Sustainability Flashcards
”.. a form of development that meets the needs of the present without compromising the ability of future generation to meet their own needs”
From a 1987 report, Our Common Future, by the United Nations World Commission on Environment and Development, chaired by Gro Harlem Brundtland.
Sustainability
A three-dimensional framework for sustainable development proposed in 1994 by Task Group 16 of the International Council for Research and Innovation in Building and Construction.
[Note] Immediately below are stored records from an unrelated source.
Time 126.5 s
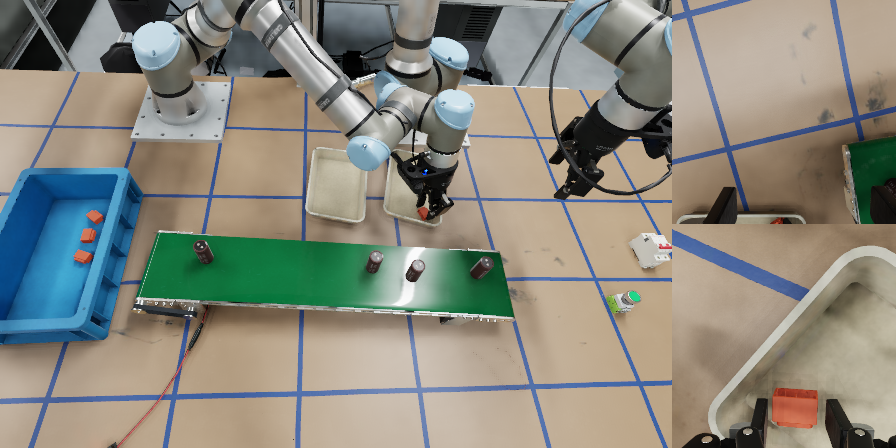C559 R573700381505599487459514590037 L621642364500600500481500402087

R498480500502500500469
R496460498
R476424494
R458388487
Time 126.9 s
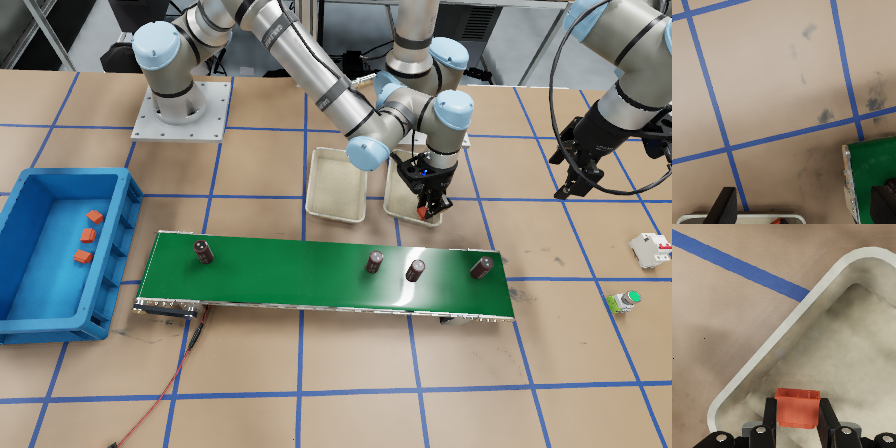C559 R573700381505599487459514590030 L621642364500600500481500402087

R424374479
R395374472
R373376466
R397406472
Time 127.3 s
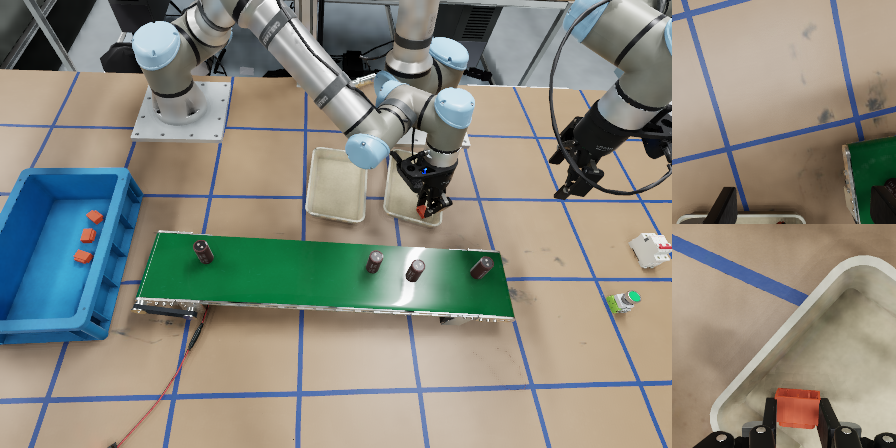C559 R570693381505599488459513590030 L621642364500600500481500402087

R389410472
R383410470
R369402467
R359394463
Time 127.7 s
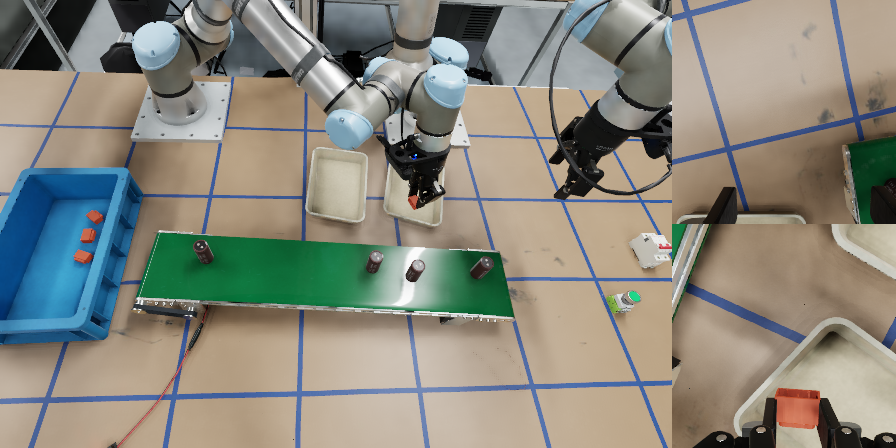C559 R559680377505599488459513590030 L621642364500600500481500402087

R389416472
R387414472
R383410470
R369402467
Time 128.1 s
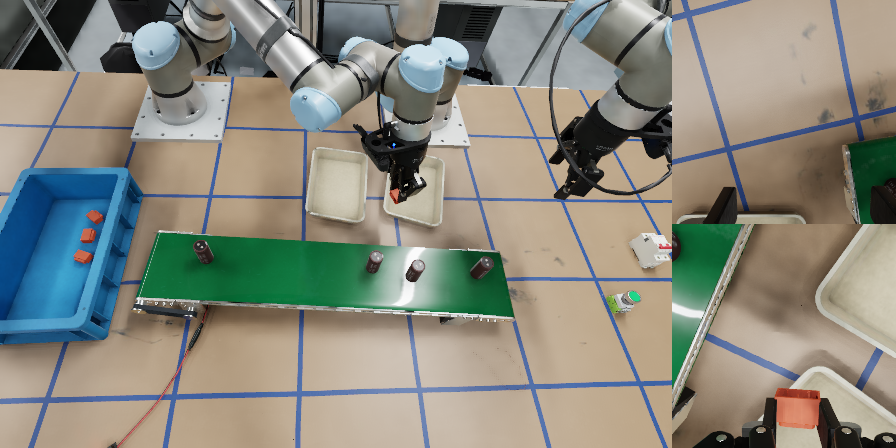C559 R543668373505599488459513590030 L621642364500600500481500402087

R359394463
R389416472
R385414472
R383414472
Framework for Sustainable Development
One of the three dimensional framework for sustainable development. These are the characteristics:
Reduce resource consumption
Reuse resources
Recycle resources for reuse
Protect Nature
Eliminate toxics
Apply life-cycle costing
Focus on quality
Principles
One of the three dimensional framework for sustainable development. These are the characteristics:
Land
Materials
Water
Energy
Ecosystems
Resources
One of the three dimensional framework for sustainable development. These are the characteristics:
Planning
Development
Design
Construction
Use & Operation
Maintenance
Modification
Deconstruction
Phase
A broad philosophy and social movement that advocates or works to protect and sustain natural resources and ecosystems from pollution and its effects, esp through political activism and education.
Environmentalism
The preservation, protection, or restoration of natural resources, ecosystems, and their habitats for the future.
Conservation
The branch of biology that deals with the relations and interactions of organisms to one another and to their physical surroundings.
Ecology
The study of the interaction of people with their environment and institutions.
Human Ecology
A system formed by the interaction of biological community with its physical environment.
Ecosystem
The variety of life in a particular habitat or ecosystem, often used as a measure of its health; greater biodiversity implies greater health.
Biodiversity
The branch if science dealing with the occurence, distribution, and circulation of the earth’s water, esp its movement in relation to land.
Hydrology
The wastewater produced by toilets and urinals.
Blackwater
The relatively clean wastewater generated from such domestic activities as dishwashing, bathing, and laundry, which can be recycled on-site for flushing toilets and landscape irrigation to reduce the consumption of fresh water.
Gray Water
An undeveloped or underdeveloped site, either left to nature, used for agriculture, or considered for commercial development.
Greenfield
An abandoned or previously used industrial or commercial site whose future use is affected by real or perceived environmental contamination.
Brownfield

The gradual increase in the average temperature of the earth’s lower atmoshphere and oceans since the mid-20th century, due to an increase in the greenhouse effect resulting from the burning of fossil fuels and emission of greenhouse gases.
Global Warming
Any of a number of gases in the earth’s atmosphere, such as methane (CH4), carbon dioxide (CO2), nitrous oxide (N2O), and ozone (O3), that absorbs and emits thermal radiation. While the presence of some naturally occurring greehouse gases is required to contain the heat necessary for life on earth, increased production and buildup of greenhouse gases by human activities can contribute to the greenhouse effect and global warming.
Greenhouse Gas, GHG
A hydrocarbon deposit, such as oil, coal or gas, formed in the geological past from the remains of living organisms and now burned for fuel. Fossil fuels release energy upon burning, when the carbon and hydrogen within them combine with the oxygen in the air to form carbon dioxide (CO2), or carbon monoxide (CO) and water (H2O). Other elements within the fules, such as sulfur or nitrogen, are also released into the air after combining with oxygen, causing further pollution with SO2 and nitrogen oxide gases.
Fossil Fuel
Global warming that results when some of the infrared radiation passing through the atmosphere is absorbed and reemitted by greenhouse gas molecules and water vapor in the atmosphere, raising the temperature of the lower atmosphere and the earth’s surface.
Greenhouse Effect
A measure of the greenhouse gases produced by human activities involving the burning of fossil fuels.
Carbon Footprint
A term describing any of a number of practices that neither contribute to nor reduce the amount of carbon released into the atmosphere. These practices are generally designed to balance the amount of carbon released into the atmosphere with similar amounts that are recaptured through the use of renewable nergy, sequestered by carbon projects, or offset by buying carbon credits.
Carbon Neutral
Natural energy resources, such as solar, wind, wave, tidal, hydroelectric, and geothermal energy, that theoretically can be replenished by natural processes at the same rate as it is used. While striking an appropriate, cost-effective balance between energy conservation and generating renewable energy is the goal, minimizing energy use is a necessary first step, irrespective of the fact that the energy may come from renewable resources.
Renewable energy
The radiant energy emitted by the sun, including ultraviolet radiation, visible radiation, and infrared radiation. The energy from the sun can be used for passive heating, daylighting, hot-water heating, and generating electricity with photovoltaic (solar cell) systems.